再说了,这铁指挥行事一板一眼,脑子根本就只有规矩两字。他已经说的很清楚,五百兵马只能够用于围山抓人,不会出什么篓子。
朱长秩弓着腰送人离开,旁边的远房侄子说道:“大人,您这样给了五百人,到底有些不妥。”
“你当我想给?”朱长秩没好气地说道,“人就在我面前,捧着这铁券丹书,我哪儿拒绝得了,要不是在我面前,我呸,能给他们兵卒?”
朱长秩后悔自己没有提前离开兵马指挥司,倘若是在外面,只要没亲眼看到铁券丹书,他有的是法子拖延时间,自然也不会给封老太君兵卒。
朱家侄子总觉得不妥,“大人,这要是……”
“给都给了,不说这些丧气话,再说了,就围山抓贼人,能有什么事?再说了那个铁头就是个铁疙瘩,你以为我刚刚为什么要喊他去,肯定只能封山、抓人这两件事,能出什么篓子?难道山里还藏了一个大宝贝?”朱长秩有些不耐烦了,抖抖手中的书信,“走,去找汪老爷,这么大的事总得知会汪老爷一声。”

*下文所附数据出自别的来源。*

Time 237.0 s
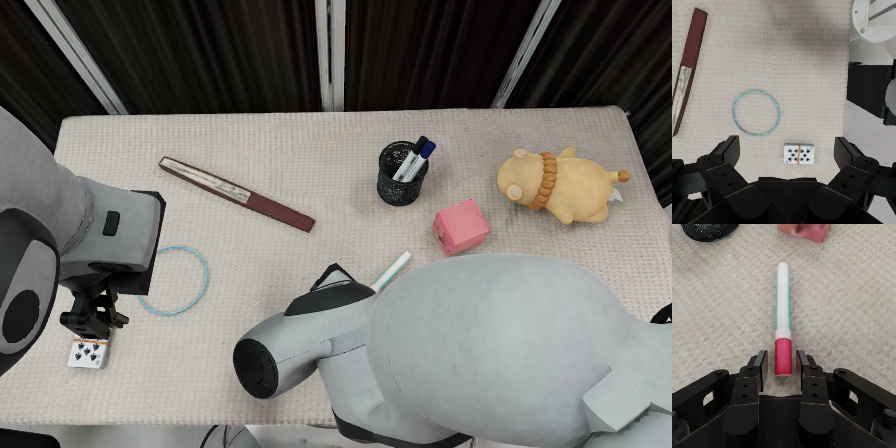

朱家侄子也不再多说,两人去了汪德全那里,汪德全知道了借兵卒围山之事,顺口问道:“要抓什么人,是什么人得罪了封老太君可知道?”
“当时老太君哪儿给机会问啊,明衍郡主就说是要围山抓贼人,京都府的衙役不够,所以就借到咱们头上来了。”
朱长秩抱怨道:“汪老爷,您是不知道,我当时第一个反应就是不给,凭什么给他们那些人做白工?只是……明衍郡主一个小小年龄的丫头,那般说着,还抬了已经过世的老将军压我,我实在没办法,主要是明衍郡主这个……”
汪德全本来正晃腿,听到了明衍郡主四个字挺直了身子,再朱长秩继续抱怨的时候,直接把旁边的引枕丢入到他怀中,让朱长秩的话戛然而止。
汪德全摸了摸面颊,最近吃得好,先前在云州魏昭治过的地方又隐隐作疼,太医给开了方子,连吃几天好了一点,但是还是疼,不如那次在云州魏昭治得痛快,当天就直接不疼了。
汪德全还想让魏昭给他治脸,只是心中又有些犹豫,这明衍郡主的娘可和他们贵妃娘娘有仇。
汪德全愁眉苦脸的,不过就算是不找魏昭,他也懒得听朱长秩说人坏话。
“行了啊。”汪德全不耐烦地说道,“说事就说是,拗不过封老太君就直说,可别抬着明衍郡主。”
朱长秩挠挠脑袋,明明是明衍郡主……罢了,不提就不提。
汪德全摆摆手,准备把人打发走:“行了,这事我知道了。”
朱长秩笑着说道,“汪老爷,这天冷了正好吃烤鹿肉,滋补着呢,我请您……”
“去个屁!”
汪德全听到滋补就觉得脸犯疼,“没看到我脸上生疖子吗?我喝粥,不许说这些,你先回去罢,反正明儿要是没说这事,你就去奏一本。”
朱长秩离开了如意巷的汪府,心中想着自己被借了五百兵卒,这会儿还得了汪老爷的训斥,长吁短叹一番,拔腿往chūn风楼的方向去了,他心情不舒适,只有花娘可以慰藉他。
而封老太君一行人从兵马指挥司带走了足够的人,就顺着城墙绕行赶赴慈念庵。
这兵马指挥司是在北城门附近,慈念庵是在南边,要不惊动其他人,只能够绕着城墙根快行。